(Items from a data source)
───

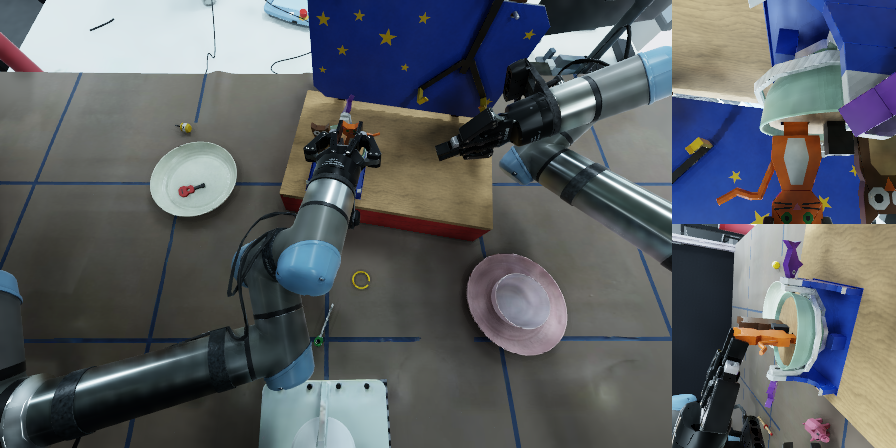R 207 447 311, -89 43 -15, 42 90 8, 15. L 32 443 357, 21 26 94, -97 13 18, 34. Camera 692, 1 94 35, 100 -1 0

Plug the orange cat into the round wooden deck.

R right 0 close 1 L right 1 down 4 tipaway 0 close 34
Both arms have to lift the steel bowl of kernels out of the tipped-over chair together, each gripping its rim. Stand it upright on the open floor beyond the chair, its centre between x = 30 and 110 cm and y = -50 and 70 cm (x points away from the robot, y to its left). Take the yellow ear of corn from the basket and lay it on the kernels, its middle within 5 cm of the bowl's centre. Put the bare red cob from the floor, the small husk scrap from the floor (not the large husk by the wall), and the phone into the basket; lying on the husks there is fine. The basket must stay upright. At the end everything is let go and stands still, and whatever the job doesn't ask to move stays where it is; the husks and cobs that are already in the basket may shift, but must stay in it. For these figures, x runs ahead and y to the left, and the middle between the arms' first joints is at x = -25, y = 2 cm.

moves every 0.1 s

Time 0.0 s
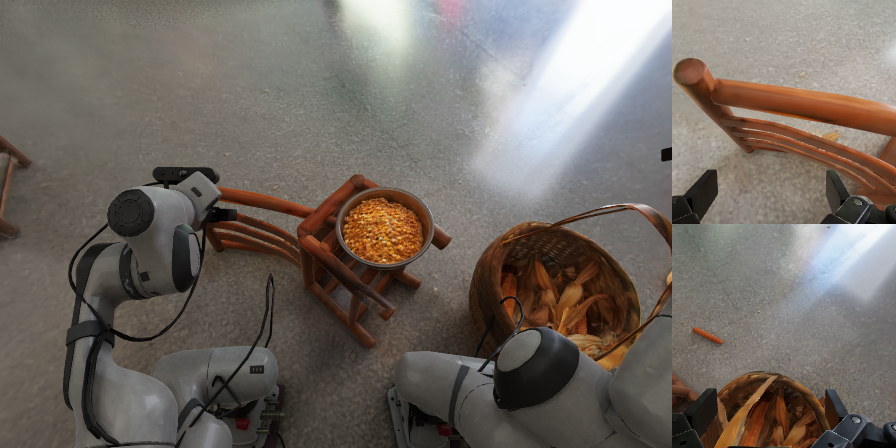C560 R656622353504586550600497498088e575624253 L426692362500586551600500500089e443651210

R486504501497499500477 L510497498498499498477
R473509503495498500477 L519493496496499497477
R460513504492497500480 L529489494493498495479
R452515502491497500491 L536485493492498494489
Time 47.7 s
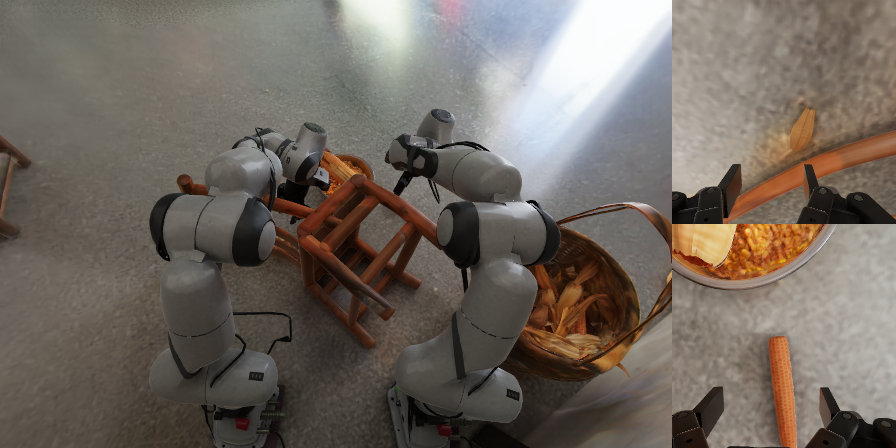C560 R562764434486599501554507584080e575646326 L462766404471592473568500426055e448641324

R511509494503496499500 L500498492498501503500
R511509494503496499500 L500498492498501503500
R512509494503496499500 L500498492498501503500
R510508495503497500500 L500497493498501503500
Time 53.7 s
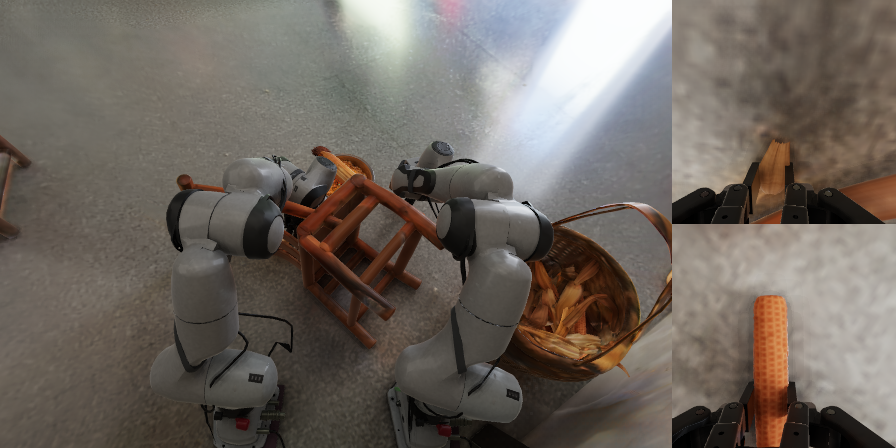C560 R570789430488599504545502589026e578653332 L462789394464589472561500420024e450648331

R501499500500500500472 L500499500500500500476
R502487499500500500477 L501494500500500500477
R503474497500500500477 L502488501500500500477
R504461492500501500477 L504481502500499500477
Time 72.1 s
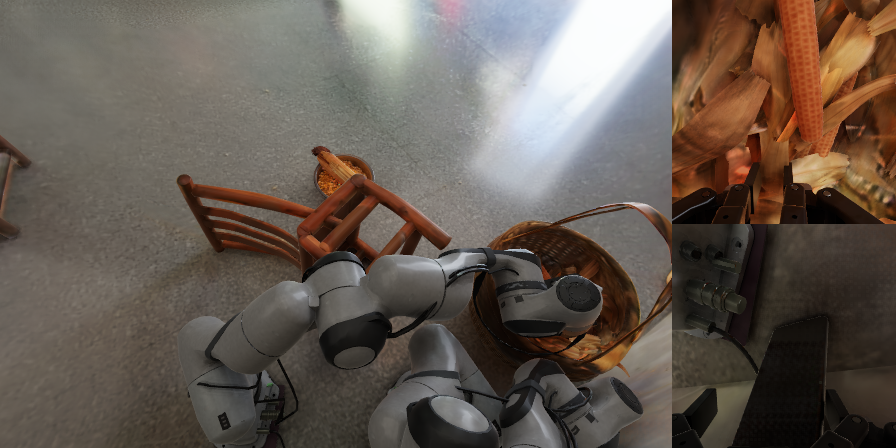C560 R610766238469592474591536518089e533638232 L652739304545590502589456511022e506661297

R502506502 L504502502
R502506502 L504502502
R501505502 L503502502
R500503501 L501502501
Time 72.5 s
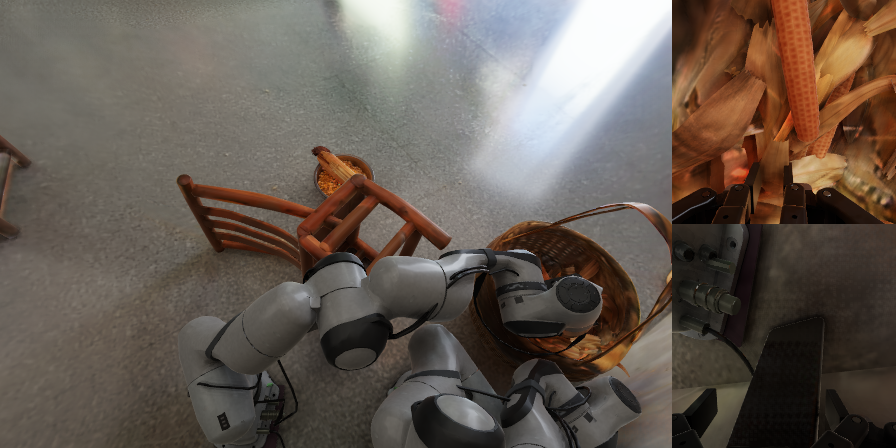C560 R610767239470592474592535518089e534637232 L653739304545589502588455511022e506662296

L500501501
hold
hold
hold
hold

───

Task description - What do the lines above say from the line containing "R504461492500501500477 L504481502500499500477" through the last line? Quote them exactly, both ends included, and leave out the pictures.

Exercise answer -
R504461492500501500477 L504481502500499500477
Time 72.1 s
C560 R610766238469592474591536518089e533638232 L652739304545590502589456511022e506661297

R502506502 L504502502
R502506502 L504502502
R501505502 L503502502
R500503501 L501502501
Time 72.5 s
C560 R610767239470592474592535518089e534637232 L653739304545589502588455511022e506662296

L500501501
hold
hold
hold
hold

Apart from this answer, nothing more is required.